Location
- O'Sullivan Road Glen Waverley, Victoria 3150 Australia

Information
- Type: Public
- Established: 1960
- Years: 7–12
- Enrolment: 2,250 (2024)
- Colours: Red and blue
- Website: www.gwsc.vic.edu.au

= Glen Waverley Secondary College =

Glen Waverley Secondary College is a non-selective public government school located in Glen Waverley, Victoria, Australia. It is one of the largest secondary schools in Victoria, with 2,250 students and 181 teachers as of 2024. In addition, the college is one of the highest performing state high schools in Victoria, it ranked 59 out of all 530 Victorian high-schools in 2013, based on the Australian Tertiary Admission Rank (ATAR).

==History==
Glen Waverley Secondary College opened as Glen Waverley High School in 1960 with six old Nissen huts. The early conditions, in May 1960, at the school were described as "appalling" with class sizes of up to 44 students. The total enrolment at the time was 227 students. In October 1960 tenders were opened for the construction of a new high school, to be built at the present location at O'Sullivan Road, to replace the Nissen huts.

In 1967, the college acquired the Nayook site, its first and only rural campus, with the intention to use the area for a plantation, as part of a School Endowment Pine Plantations program. However, from 1970 to 1975, the Nayook site was developed for use as a school camp. The Nayook campus is now run by the Department of Education and Early Childhood Development (DEECD), catering to over 3000 Victorian students, with continued use by Glen Waverley Secondary College.

The school's name was changed after the amalgamation of three secondary schools in the early 1990s to Glen Waverley Secondary College. The amalgamation of Syndal High School, Lawrence Secondary College (also known as Syndal Technical School) and Glen Waverley High School occurred after falling enrolments in the 1980s.

In 1995, the college was selected as a Navigator school along with Bendigo Senior Secondary College, Apollo Parkways Primary School and Essendon North Primary School, as part of a Victorian government initiative to promote the use of technology in teaching.

In 2004, the school received $7.8 million from the Victorian Government in an effort to replace the school's older facilities, becoming the largest recipient of the Victorian Government's school upgrade program. The college has since rebuilt major parts of the campus including a new library, administration building, and Middle School Building. The college's Art Wing and Senior Center were also renovated. In 2013, the college received an additional $159,149 in maintenance funding.

==Curriculum==
The school is subdivided into two major cohorts: Middle School and Senior School.
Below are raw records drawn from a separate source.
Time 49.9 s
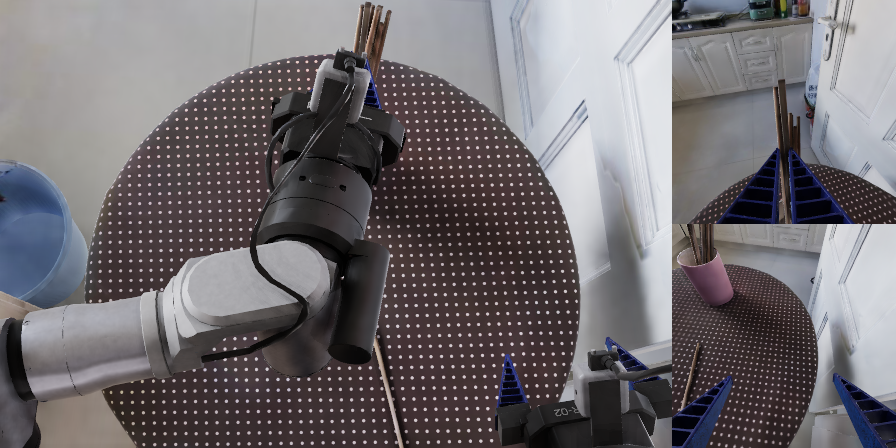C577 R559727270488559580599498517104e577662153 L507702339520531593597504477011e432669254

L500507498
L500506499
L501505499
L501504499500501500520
The Middle School delivers the common Australian curriculum to students from Year 7 to Year 9, with the addition of the 2020 Program. The Senior School delivers the VCE subjects to students in Year 10 to 12.

In 2003, the school was part of a joint scientific experiment with RMIT University and Melbourne Zoo in collaboration with space agencies (NASA, BioServe and SpaceHAB) which involved sending spiders to space. The resulting research by RMIT University was published in the Science in School journal.

The school's curriculum has been a research focus of the Organisation for Economic Co-operation and Development, as a result of the integration of ICT into the curriculum.

==Academic performance==
In 2006, four students from the College achieved the maximum possible score of 99.95 on the Victorian Certificate of Education, outperforming all schools in the state, except for Penleigh and Essendon Grammar School. Additionally, in 2010 and 2011 the College was the top performing non-selective or specialist state school in Victoria.

In 2013, the school had "38% achieving ATAR scores above 90, [and] 80% above 70". 95% of the cohort received university offers
and 5% receiving offers from TAFE or private providers. The College's students also performed above average on the standardised National Assessment Program – Literacy and Numeracy tests, for all areas.

In 2014, Glen Waverley Secondary College had the fourth highest amount of VCE High Achievers after Melbourne High School, Mac.Robertson Girls' High School and Scotch College, Melbourne.

Glen Waverley Secondary College was ranked 11th out of all state secondary schools in Victoria based on VCE results in 2018.